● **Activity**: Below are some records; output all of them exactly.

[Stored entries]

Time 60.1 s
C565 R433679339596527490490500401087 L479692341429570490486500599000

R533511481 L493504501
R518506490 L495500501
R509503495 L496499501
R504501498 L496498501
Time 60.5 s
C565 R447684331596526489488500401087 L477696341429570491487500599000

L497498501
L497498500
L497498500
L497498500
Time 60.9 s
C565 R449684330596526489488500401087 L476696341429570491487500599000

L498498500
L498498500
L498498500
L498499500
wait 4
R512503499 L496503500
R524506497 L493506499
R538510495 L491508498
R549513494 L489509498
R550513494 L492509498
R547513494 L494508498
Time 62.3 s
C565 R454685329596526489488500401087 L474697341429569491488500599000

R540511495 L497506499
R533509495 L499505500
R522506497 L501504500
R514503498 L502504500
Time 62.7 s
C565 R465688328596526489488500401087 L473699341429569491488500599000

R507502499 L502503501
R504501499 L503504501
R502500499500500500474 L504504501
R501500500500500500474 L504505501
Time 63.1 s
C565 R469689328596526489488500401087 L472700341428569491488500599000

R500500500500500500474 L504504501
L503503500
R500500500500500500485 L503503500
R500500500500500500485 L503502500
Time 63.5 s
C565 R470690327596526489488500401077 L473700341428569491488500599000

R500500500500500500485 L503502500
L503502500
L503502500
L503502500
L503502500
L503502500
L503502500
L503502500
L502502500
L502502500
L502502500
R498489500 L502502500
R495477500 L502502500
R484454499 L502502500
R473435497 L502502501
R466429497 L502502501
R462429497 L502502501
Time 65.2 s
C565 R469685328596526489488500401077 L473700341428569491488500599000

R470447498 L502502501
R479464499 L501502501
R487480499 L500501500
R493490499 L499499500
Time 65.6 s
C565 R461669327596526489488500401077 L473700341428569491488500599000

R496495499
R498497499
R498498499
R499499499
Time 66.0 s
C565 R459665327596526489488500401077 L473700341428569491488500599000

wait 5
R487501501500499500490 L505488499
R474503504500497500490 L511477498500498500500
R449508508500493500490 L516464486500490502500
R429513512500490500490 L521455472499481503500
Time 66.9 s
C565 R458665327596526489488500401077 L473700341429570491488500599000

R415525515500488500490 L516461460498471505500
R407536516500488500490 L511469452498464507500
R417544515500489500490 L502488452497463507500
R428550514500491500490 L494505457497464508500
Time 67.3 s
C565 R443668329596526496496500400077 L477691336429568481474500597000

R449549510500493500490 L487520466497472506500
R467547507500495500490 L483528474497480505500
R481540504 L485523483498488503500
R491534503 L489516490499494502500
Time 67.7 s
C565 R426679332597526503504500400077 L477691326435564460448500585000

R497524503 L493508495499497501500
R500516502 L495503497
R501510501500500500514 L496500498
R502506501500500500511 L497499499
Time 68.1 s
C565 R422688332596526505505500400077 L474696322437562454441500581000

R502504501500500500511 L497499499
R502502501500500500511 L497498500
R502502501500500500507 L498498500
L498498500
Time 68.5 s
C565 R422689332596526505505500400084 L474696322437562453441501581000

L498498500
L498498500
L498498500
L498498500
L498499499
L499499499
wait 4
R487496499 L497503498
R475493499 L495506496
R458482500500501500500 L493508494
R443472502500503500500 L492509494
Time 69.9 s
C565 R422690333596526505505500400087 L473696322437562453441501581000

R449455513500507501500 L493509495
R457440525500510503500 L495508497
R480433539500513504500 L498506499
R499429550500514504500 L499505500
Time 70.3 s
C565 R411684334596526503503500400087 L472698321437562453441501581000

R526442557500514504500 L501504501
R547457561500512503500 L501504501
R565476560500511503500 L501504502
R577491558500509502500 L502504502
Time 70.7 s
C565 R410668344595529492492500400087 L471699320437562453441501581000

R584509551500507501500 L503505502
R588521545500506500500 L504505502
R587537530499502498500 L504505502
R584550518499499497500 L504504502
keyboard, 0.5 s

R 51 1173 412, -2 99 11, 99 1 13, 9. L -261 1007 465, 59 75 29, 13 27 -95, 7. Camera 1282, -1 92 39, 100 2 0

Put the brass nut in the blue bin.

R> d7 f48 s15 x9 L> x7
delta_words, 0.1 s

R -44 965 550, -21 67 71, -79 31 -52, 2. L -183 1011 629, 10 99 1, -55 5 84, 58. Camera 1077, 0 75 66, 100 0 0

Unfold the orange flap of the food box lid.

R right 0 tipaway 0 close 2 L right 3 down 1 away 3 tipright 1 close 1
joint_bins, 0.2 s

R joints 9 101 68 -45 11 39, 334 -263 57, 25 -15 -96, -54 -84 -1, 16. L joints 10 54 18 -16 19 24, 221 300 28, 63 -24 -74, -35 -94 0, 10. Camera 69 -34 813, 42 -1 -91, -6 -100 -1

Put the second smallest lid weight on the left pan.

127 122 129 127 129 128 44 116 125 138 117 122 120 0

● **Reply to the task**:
Time 60.1 s
C565 R433679339596527490490500401087 L479692341429570490486500599000

R533511481 L493504501
R518506490 L495500501
R509503495 L496499501
R504501498 L496498501
Time 60.5 s
C565 R447684331596526489488500401087 L477696341429570491487500599000

L497498501
L497498500
L497498500
L497498500
Time 60.9 s
C565 R449684330596526489488500401087 L476696341429570491487500599000

L498498500
L498498500
L498498500
L498499500
wait 4
R512503499 L496503500
R524506497 L493506499
R538510495 L491508498
R549513494 L489509498
R550513494 L492509498
R547513494 L494508498
Time 62.3 s
C565 R454685329596526489488500401087 L474697341429569491488500599000

R540511495 L497506499
R533509495 L499505500
R522506497 L501504500
R514503498 L502504500
Time 62.7 s
C565 R465688328596526489488500401087 L473699341429569491488500599000

R507502499 L502503501
R504501499 L503504501
R502500499500500500474 L504504501
R501500500500500500474 L504505501
Time 63.1 s
C565 R469689328596526489488500401087 L472700341428569491488500599000

R500500500500500500474 L504504501
L503503500
R500500500500500500485 L503503500
R500500500500500500485 L503502500
Time 63.5 s
C565 R470690327596526489488500401077 L473700341428569491488500599000

R500500500500500500485 L503502500
L503502500
L503502500
L503502500
L503502500
L503502500
L503502500
L503502500
L502502500
L502502500
L502502500
R498489500 L502502500
R495477500 L502502500
R484454499 L502502500
R473435497 L502502501
R466429497 L502502501
R462429497 L502502501
Time 65.2 s
C565 R469685328596526489488500401077 L473700341428569491488500599000

R470447498 L502502501
R479464499 L501502501
R487480499 L500501500
R493490499 L499499500
Time 65.6 s
C565 R461669327596526489488500401077 L473700341428569491488500599000

R496495499
R498497499
R498498499
R499499499
Time 66.0 s
C565 R459665327596526489488500401077 L473700341428569491488500599000

wait 5
R487501501500499500490 L505488499
R474503504500497500490 L511477498500498500500
R449508508500493500490 L516464486500490502500
R429513512500490500490 L521455472499481503500
Time 66.9 s
C565 R458665327596526489488500401077 L473700341429570491488500599000

R415525515500488500490 L516461460498471505500
R407536516500488500490 L511469452498464507500
R417544515500489500490 L502488452497463507500
R428550514500491500490 L494505457497464508500
Time 67.3 s
C565 R443668329596526496496500400077 L477691336429568481474500597000

R449549510500493500490 L487520466497472506500
R467547507500495500490 L483528474497480505500
R481540504 L485523483498488503500
R491534503 L489516490499494502500
Time 67.7 s
C565 R426679332597526503504500400077 L477691326435564460448500585000

R497524503 L493508495499497501500
R500516502 L495503497
R501510501500500500514 L496500498
R502506501500500500511 L497499499
Time 68.1 s
C565 R422688332596526505505500400077 L474696322437562454441500581000

R502504501500500500511 L497499499
R502502501500500500511 L497498500
R502502501500500500507 L498498500
L498498500
Time 68.5 s
C565 R422689332596526505505500400084 L474696322437562453441501581000

L498498500
L498498500
L498498500
L498498500
L498499499
L499499499
wait 4
R487496499 L497503498
R475493499 L495506496
R458482500500501500500 L493508494
R443472502500503500500 L492509494
Time 69.9 s
C565 R422690333596526505505500400087 L473696322437562453441501581000

R449455513500507501500 L493509495
R457440525500510503500 L495508497
R480433539500513504500 L498506499
R499429550500514504500 L499505500
Time 70.3 s
C565 R411684334596526503503500400087 L472698321437562453441501581000

R526442557500514504500 L501504501
R547457561500512503500 L501504501
R565476560500511503500 L501504502
R577491558500509502500 L502504502
Time 70.7 s
C565 R410668344595529492492500400087 L471699320437562453441501581000

R584509551500507501500 L503505502
R588521545500506500500 L504505502
R587537530499502498500 L504505502
R584550518499499497500 L504504502
keyboard, 0.5 s

R 51 1173 412, -2 99 11, 99 1 13, 9. L -261 1007 465, 59 75 29, 13 27 -95, 7. Camera 1282, -1 92 39, 100 2 0

Put the brass nut in the blue bin.

R> d7 f48 s15 x9 L> x7
delta_words, 0.1 s

R -44 965 550, -21 67 71, -79 31 -52, 2. L -183 1011 629, 10 99 1, -55 5 84, 58. Camera 1077, 0 75 66, 100 0 0

Unfold the orange flap of the food box lid.

R right 0 tipaway 0 close 2 L right 3 down 1 away 3 tipright 1 close 1
joint_bins, 0.2 s

R joints 9 101 68 -45 11 39, 334 -263 57, 25 -15 -96, -54 -84 -1, 16. L joints 10 54 18 -16 19 24, 221 300 28, 63 -24 -74, -35 -94 0, 10. Camera 69 -34 813, 42 -1 -91, -6 -100 -1

Put the second smallest lid weight on the left pan.

127 122 129 127 129 128 44 116 125 138 117 122 120 0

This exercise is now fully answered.